Dáil debates

Wednesday, 17 December 2014

Pre-European Council Meeting: Statements

 

1:55 pm

Photo of Richard Boyd BarrettRichard Boyd Barrett (Dún Laoghaire, People Before Profit Alliance) | Oireachtas source

I refer to the outrageous decision of the ECB not to answer questions at the banking inquiry. The inquiry is a political stunt that was likely to produce nothing from the outset but now it is a complete dead letter with one of the key players in the entire debacle that has bankrupted the country and driven Europe into crisis refusing to answer questions about its role and the pathetic failure of the State, which knows how important it is that this evidence be given, to demand of Europe that the institution make itself accountable.

To add to Deputy Murphy's comments, the investment programme is a pyramid scheme subsidised and guaranteed by the ordinary working people, taxpayers and citizens of Europe and it is the door into the privatisation of public infrastructure, services and utilities across the Union. What we are doing is a scandal. There is an amazing parallel between the off balance financing and manoeuvres to set up Irish Water and charge people for the consumption of water, which the Government is pursuing, and the overall project for so-called investment in Europe, which is precisely predicated on the same off balance sheet private sector financing guarantied by the state. The profits go to the private sector and all the risk goes to the citizens if everything goes belly up. It means that the financiers will call the shots demanding user charges and dictating the nature and character of investment leading to the privatisation of infrastructure and services across the country followed no doubt by demands for more productivity, wage cuts and so on for those working in those services and on the infrastructure. The programme pays lip service to public investment whereas in reality it is the vehicle through which the privatisation of the European economy will be advanced and the Government is playing a vanguard role along with Mr. Juncker in pursuing this neoliberal strategy, which had such disastrous consequences for the European economy only a few short years ago.

Of course, the other side of this coin which points to the alternative is the issue of corporate tax. Again, the Irish Government is on the wrong side of the ideological and political conflict about how one finances real investment in the real economy because we are busy developing knowledge boxes and giving multinationals a four or five-year lead-in so they do not have to pay any tax but it is their profits not just in this country but across Europe that should be taxed in order to finance the infrastructure and public investment programmes that we need. Let us not forget that regardless of whether it is Irish Water or in Europe, it is the big industries and multinationals who use the most. They are the biggest users of our public infrastructure and instead of getting them to contribute towards that infrastructure, those services and that investment by taxing them directly and funding public programmes, we borrow money off them, become indebted to them and essentially become subjects of the big multinationals.

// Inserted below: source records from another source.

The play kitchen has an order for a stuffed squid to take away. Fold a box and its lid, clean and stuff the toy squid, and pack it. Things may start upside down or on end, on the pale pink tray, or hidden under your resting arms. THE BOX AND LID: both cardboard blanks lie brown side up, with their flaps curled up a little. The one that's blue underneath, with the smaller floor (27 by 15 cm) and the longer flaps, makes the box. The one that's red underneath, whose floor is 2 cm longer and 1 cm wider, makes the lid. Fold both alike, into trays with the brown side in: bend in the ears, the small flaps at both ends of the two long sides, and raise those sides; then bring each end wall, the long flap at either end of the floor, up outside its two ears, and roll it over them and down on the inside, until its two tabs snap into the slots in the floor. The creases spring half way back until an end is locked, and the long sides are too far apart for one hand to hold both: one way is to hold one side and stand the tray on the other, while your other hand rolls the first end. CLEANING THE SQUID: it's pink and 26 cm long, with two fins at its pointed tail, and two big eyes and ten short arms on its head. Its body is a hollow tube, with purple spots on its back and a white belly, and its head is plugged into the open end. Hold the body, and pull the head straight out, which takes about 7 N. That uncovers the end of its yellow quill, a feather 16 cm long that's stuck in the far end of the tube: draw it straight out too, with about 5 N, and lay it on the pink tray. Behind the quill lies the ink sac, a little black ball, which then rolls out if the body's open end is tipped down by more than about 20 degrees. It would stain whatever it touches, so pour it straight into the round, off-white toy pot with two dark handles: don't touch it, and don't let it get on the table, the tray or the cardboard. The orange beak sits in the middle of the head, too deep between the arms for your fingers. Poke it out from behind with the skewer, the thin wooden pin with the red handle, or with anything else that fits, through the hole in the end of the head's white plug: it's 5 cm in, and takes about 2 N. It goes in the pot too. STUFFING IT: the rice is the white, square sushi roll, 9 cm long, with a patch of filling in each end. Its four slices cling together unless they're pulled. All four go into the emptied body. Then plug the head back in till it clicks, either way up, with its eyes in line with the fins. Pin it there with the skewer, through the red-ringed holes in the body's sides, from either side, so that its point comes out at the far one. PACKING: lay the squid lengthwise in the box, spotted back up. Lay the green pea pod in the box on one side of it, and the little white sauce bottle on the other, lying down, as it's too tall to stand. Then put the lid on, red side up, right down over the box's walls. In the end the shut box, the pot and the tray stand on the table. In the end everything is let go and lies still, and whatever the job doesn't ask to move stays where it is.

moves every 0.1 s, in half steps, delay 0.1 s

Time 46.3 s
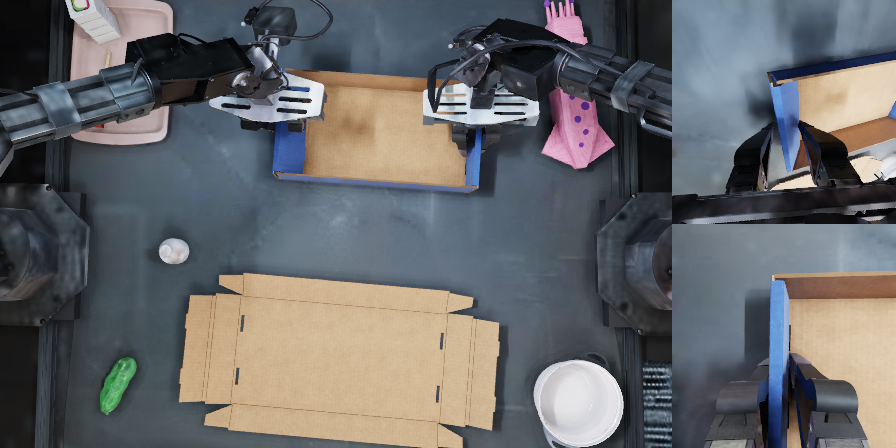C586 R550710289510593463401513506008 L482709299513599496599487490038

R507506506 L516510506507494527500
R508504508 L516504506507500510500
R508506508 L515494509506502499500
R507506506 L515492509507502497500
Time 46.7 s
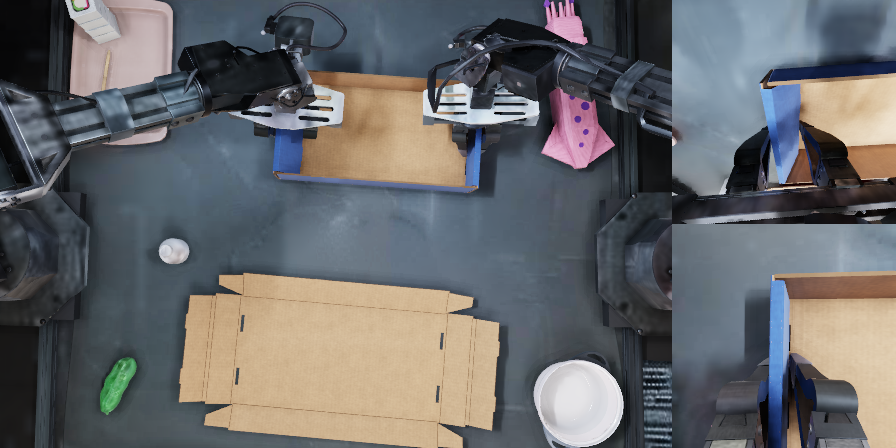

It is a fantastic step forward that today the European Court of Justice, ECJ, has de-listed Hamas from the list of terrorist organisations - apparently on a technicality. This recognition is long overdue. Whatever we may think about Hamas, it is the legitimate representative of the Palestinian people. In order for there to be any solution to the Palestinian-Israeli conflict, we must engage and talk to Hamas. It is a pity it took the ECJ to do it rather than the political leadership of this country and other countries in Europe but I hope there will be follow-through on it.

I am glad to see that Fianna Fáil has now endorsed the call I have been making for the past month in this House for us to do the same with the PKK in respect of what is happening in Syria. It is not good enough to cry crocodile tears for the disaster that has been inflicted by the Assad regime and ISIS on the people of Syria without giving endorsement and legitimacy to the PKK which is leading the fight on the ground against Assad and ISIS and which is protecting the Kurdish people in Kobane and other places in northern Syria. Can we have movement from the Government now that we have started to do the right thing in terms of representatives of the Palestinian people? Can we do the same for the legitimate representatives of the Kurdish people?